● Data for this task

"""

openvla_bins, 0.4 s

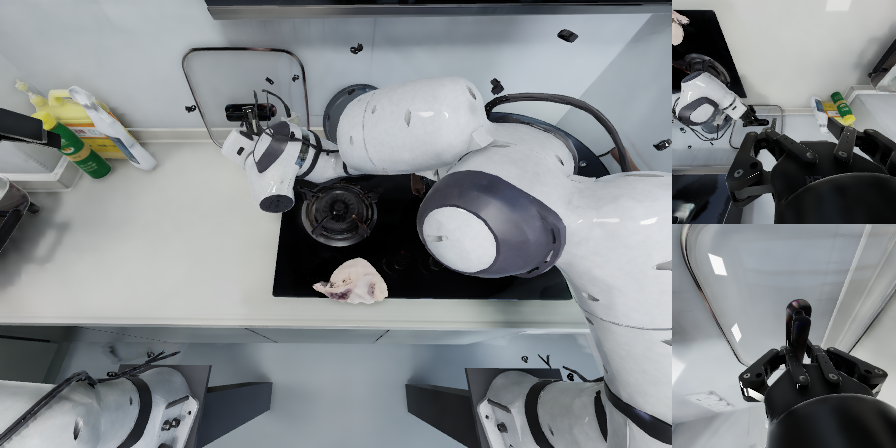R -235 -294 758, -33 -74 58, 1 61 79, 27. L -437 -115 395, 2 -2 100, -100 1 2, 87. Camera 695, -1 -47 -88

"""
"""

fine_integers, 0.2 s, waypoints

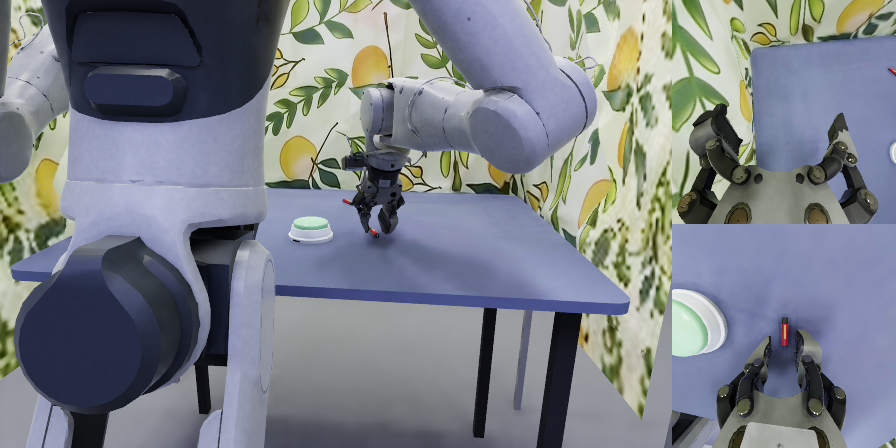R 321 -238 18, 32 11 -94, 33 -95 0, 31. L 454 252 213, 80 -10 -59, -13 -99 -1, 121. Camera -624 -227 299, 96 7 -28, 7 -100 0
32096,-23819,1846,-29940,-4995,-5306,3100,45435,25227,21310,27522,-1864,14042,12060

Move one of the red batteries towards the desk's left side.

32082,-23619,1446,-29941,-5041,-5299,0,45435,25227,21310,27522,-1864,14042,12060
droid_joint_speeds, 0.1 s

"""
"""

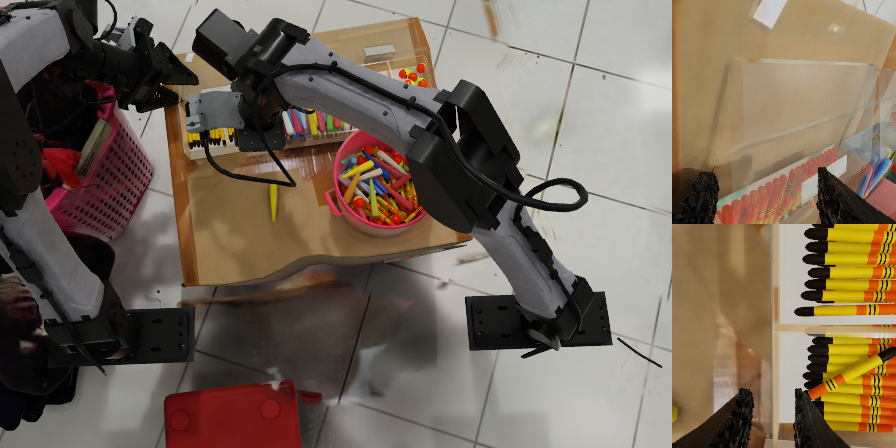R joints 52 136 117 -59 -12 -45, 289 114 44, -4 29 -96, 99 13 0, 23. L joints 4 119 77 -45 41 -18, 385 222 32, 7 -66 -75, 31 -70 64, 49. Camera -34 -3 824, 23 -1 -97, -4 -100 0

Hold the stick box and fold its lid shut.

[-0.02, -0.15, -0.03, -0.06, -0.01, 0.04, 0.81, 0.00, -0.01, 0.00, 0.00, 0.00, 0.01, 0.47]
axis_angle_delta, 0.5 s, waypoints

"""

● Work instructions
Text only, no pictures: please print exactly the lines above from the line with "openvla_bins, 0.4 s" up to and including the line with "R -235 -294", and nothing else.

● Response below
openvla_bins, 0.4 s

R -235 -294 758, -33 -74 58, 1 61 79, 27. L -437 -115 395, 2 -2 100, -100 1 2, 87. Camera 695, -1 -47 -88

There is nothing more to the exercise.